Prospective and Retrospective Detection

Once claims are already paid, the time, effort and expenses exhausted when trying to recoup losses from fraud rise exponentially. It’s in the best interests of healthcare payers to detect such claims before they’re paid, whenever possible. And with advanced decisioning systems, claims that are most at risk for fraud, abuse or error can be quickly detected with very high accuracy.

Organizations also use prepayment advanced decisioning systems to improve payment integrity, or the ability to pay correct and legitimate claims without slowing claims processing. The analytic-based solution enables thorough analyses of claims, resulting in identifying more fraud, abuse and errors prior to payment. The analyses reveal unusual patterns, such as in the behavior of providers and patients, and in the relationship between a patient’s activity across multiple providers in a high speed mode. The speed of analyses assures that claims processing is not compromised, thereby ensuring compliance with states’ prompt payment legislation

Advanced analyses enable healthcare payers to reap extraordinary benefits after payment as well. The intelligent processes of these analyses enable organizations to successfully review suspicious providers without expending laborious hours chasing red herrings. And when payers utilize post-payment analysis, they are able to detect fraud that’s only apparent over time, and not necessarily detected in smaller data sets.

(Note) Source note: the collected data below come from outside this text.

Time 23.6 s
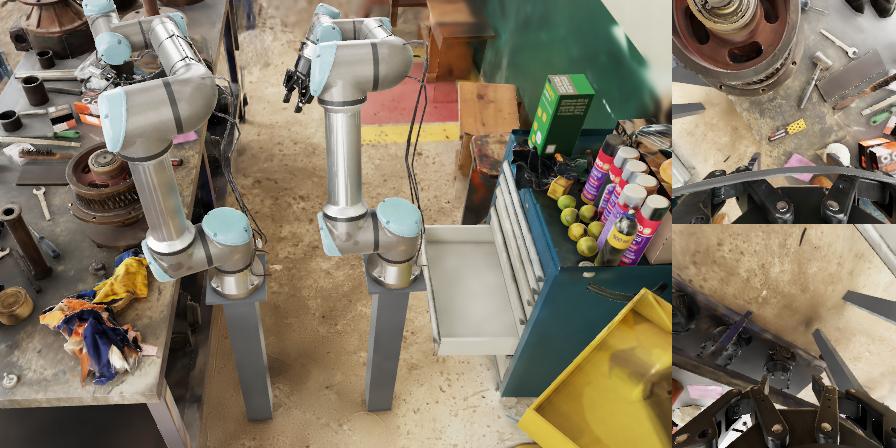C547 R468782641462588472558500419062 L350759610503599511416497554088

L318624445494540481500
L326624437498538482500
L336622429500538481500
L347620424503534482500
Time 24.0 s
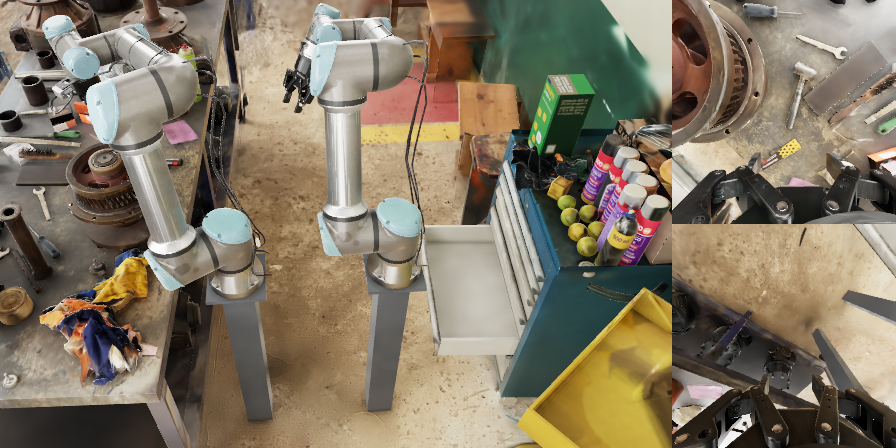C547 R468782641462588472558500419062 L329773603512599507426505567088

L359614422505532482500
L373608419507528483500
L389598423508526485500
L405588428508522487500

Industry Specific Detection

When used with medical claims, predictive models allow organizations to detect unusual medical practices and charges that are inconsistent with a given peer group, so orthopedic surgeons are compared to and against one another, oncologists to other oncologists, chiropractors with other chiropractors. Payment Optimizer does not rely on the payer’s data to determine a provider’s peer group. A sophisticated blend of predictive models and expert decision logic is used to understand a provider’s practice patterns to determine the appropriate peer group for comparison. In one case, a payer using Payment Optimizer discovered a psychiatrist seeing 112 patients in a single day.

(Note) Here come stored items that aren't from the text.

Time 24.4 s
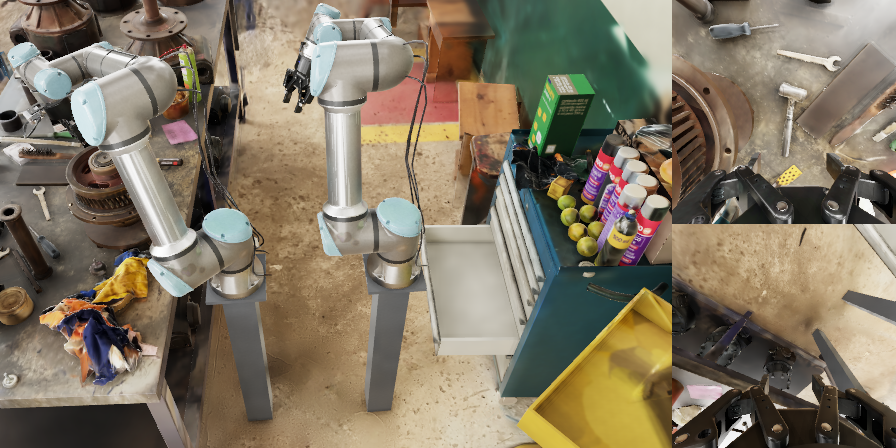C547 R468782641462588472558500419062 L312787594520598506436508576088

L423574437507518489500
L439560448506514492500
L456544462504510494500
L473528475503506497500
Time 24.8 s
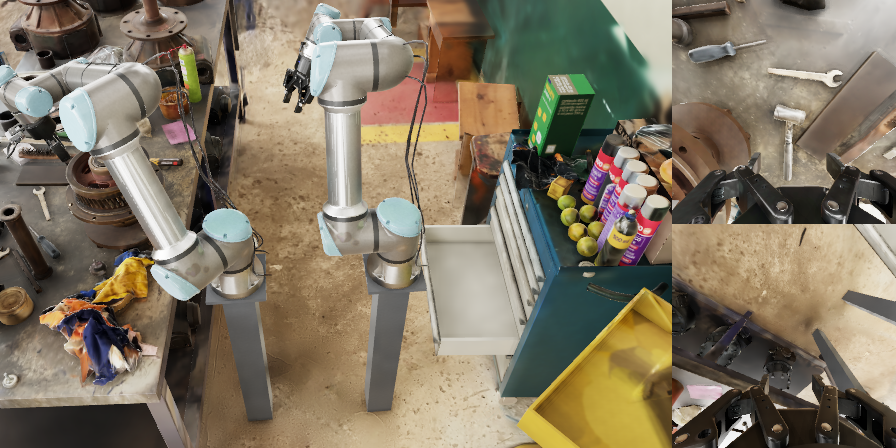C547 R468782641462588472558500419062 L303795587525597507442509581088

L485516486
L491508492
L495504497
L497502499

Curbing fraud and abuse among pharmacy services is particularly important in this day and age, as prescription drug benefits play an integral role in both Medicare and commercial benefit coverage. Like medical and dental models, pharmacy claims and claims-related data are analyzed in-depth using profiling technology. Problems such as claims for drugs never dispensed can be spotted. Audits can find pharmacies that habitually bill for drugs not provided and even diverted medicines for resale.

Benefiting the System

When payers succeed in cracking down on fraud, everyone wins. The system runs more smoothly and efficiently, and the cost savings to payers enable more affordable coverage plans and reduce costs to employers while improving quality of care. While advanced analytic tools have been used successfully for years in disease management, healthcare organizations are now finding them equally useful in claims processing and fraud detection. In an industry with $90 billion a year lost to fraud, errors and abuse, it’s high time for healthcare organizations to study the potential impact advanced decisioning systems may have on their bottom line.

Dr. Andrea Allmon is Fair Isaac Corporation’s director of healthcare operations and product management of Healthcare Solutions.